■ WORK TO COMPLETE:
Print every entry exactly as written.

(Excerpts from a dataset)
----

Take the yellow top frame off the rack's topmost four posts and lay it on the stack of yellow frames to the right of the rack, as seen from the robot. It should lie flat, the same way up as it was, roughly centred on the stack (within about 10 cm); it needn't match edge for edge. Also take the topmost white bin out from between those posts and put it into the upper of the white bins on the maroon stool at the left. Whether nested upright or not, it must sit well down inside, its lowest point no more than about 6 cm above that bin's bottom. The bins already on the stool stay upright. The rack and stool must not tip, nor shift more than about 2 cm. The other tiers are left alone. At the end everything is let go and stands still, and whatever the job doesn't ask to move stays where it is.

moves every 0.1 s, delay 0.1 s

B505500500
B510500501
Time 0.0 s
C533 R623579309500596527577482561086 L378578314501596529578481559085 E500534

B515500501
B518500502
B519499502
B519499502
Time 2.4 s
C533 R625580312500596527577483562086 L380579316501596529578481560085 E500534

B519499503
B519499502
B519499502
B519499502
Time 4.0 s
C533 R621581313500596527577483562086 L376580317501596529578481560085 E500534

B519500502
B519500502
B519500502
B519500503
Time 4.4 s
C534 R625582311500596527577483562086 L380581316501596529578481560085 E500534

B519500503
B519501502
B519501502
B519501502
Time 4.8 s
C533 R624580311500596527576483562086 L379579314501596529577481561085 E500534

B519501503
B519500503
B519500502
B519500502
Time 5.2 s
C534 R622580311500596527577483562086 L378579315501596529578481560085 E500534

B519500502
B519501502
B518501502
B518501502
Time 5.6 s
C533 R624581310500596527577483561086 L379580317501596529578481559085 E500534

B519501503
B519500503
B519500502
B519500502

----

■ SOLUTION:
Take the yellow top frame off the rack's topmost four posts and lay it on the stack of yellow frames to the right of the rack, as seen from the robot. It should lie flat, the same way up as it was, roughly centred on the stack (within about 10 cm); it needn't match edge for edge. Also take the topmost white bin out from between those posts and put it into the upper of the white bins on the maroon stool at the left. Whether nested upright or not, it must sit well down inside, its lowest point no more than about 6 cm above that bin's bottom. The bins already on the stool stay upright. The rack and stool must not tip, nor shift more than about 2 cm. The other tiers are left alone. At the end everything is let go and stands still, and whatever the job doesn't ask to move stays where it is.

moves every 0.1 s, delay 0.1 s

B505500500
B510500501
Time 0.0 s
C533 R623579309500596527577482561086 L378578314501596529578481559085 E500534

B515500501
B518500502
B519499502
B519499502
Time 2.4 s
C533 R625580312500596527577483562086 L380579316501596529578481560085 E500534

B519499503
B519499502
B519499502
B519499502
Time 4.0 s
C533 R621581313500596527577483562086 L376580317501596529578481560085 E500534

B519500502
B519500502
B519500502
B519500503
Time 4.4 s
C534 R625582311500596527577483562086 L380581316501596529578481560085 E500534

B519500503
B519501502
B519501502
B519501502
Time 4.8 s
C533 R624580311500596527576483562086 L379579314501596529577481561085 E500534

B519501503
B519500503
B519500502
B519500502
Time 5.2 s
C534 R622580311500596527577483562086 L378579315501596529578481560085 E500534

B519500502
B519501502
B518501502
B518501502
Time 5.6 s
C533 R624581310500596527577483561086 L379580317501596529578481559085 E500534

B519501503
B519500503
B519500502
B519500502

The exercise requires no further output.